Two* Bernie Sanders Props
– 4/1 – That Trump will continue to push for AND ultimately succeed in having Bernie Sanders run as an Independent. Trump is a master manipulator, and given the pie-in-the-sky aspect of Bernie’s political positions, he seems gullible.
– 10/1 – Bernie Sanders as Trump’s VP. Crazy, right? However, both are populists, and Sanders seems determined to stay in this race forever. To the point of thinking he can flip Super-Delegates and still defeat Hillary. Surely, Trump being assassinated would be more likely than Sanders flipping Super-Delegates, right?
* The number two selected in memory of the two African Americans to actually vote for Sanders this Primary Season.
– 556 – Number of Feet Trump will add in height to the White House in order to declare it a Trump Tower.

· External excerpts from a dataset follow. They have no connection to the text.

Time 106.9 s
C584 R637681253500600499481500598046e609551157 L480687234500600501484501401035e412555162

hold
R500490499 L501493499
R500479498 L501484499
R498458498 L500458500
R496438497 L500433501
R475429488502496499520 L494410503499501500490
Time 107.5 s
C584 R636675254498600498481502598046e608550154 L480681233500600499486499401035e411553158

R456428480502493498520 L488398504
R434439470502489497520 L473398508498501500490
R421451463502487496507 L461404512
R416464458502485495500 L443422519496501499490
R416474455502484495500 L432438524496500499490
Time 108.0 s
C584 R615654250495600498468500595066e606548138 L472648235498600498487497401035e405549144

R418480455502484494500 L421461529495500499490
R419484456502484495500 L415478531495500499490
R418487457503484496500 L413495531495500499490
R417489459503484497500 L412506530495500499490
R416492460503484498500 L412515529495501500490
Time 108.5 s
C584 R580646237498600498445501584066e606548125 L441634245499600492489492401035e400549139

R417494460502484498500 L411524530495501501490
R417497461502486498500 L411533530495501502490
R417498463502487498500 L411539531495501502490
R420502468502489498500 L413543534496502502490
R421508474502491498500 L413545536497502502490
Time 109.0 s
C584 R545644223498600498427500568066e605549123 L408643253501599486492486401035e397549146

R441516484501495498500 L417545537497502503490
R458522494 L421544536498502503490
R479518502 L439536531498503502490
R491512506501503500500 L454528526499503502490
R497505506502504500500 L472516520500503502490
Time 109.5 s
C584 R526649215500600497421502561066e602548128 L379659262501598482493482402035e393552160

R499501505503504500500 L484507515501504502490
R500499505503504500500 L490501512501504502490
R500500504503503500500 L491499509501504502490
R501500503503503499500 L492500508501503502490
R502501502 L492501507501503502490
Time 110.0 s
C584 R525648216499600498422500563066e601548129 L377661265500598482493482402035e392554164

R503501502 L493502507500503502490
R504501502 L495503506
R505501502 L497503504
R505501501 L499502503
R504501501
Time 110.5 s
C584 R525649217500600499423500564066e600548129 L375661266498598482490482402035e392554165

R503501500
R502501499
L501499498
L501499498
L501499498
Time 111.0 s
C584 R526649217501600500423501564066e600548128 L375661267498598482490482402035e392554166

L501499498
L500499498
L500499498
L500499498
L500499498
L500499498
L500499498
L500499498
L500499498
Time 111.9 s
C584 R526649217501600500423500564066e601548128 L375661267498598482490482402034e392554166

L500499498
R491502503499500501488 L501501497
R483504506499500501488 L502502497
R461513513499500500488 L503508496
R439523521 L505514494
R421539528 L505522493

– 4 – Number of Weeks Before Trump Declares that “the whole Monica thing” came about because Hillary could not keep Bill Clinton Satisfied
– .5 – Number of times Trump allows Chris Christie to step foot in the White House
– .5 – Number of times Trump allows Ben Carson to step foot in the White House
– 7 – Number of days as President before Trump calls into the Howard Stern Show
– 3 – Number of solid nicknames Trump comes up with for Hillary before November. He’s at one: Crooked Hillary
So Long, Ted Cruz
– 4/1 – Odds Bobby Knight talks shit on Ted Cruz and his basketball “ring” remark now that he’s done campaigning for Trump and being, presumably, cordial.
– 1/10 – That Ted Cruz writes a handwritten note of apology to Trump for all of the mean things that he said about Trump, and asking, very politely, for consideration as Vice President.
– 4/1 – Only plays if parlayed with the above: Trump responds, agreeing with Cruz, IF, Ted agrees to begin introducing himself not as Ted anymore, but, using his first name, and stating, “Hello, I’m Rafael, like the Ninja Turtle.”
– 2/1 – Only plays if parlayed with the above: Trump ultimately appoints Cruz only as Ambassador to some random European Country that will surely hate him.
– 3/1 – That Trump uses a reality television show to select the next Supreme Court Justice
– 2/1 – Odds that Bill Clinton votes for Donald Trump
– 1/150 – Trump declares, within two years that being President is easy and that he’s super-bored with being the greatest President.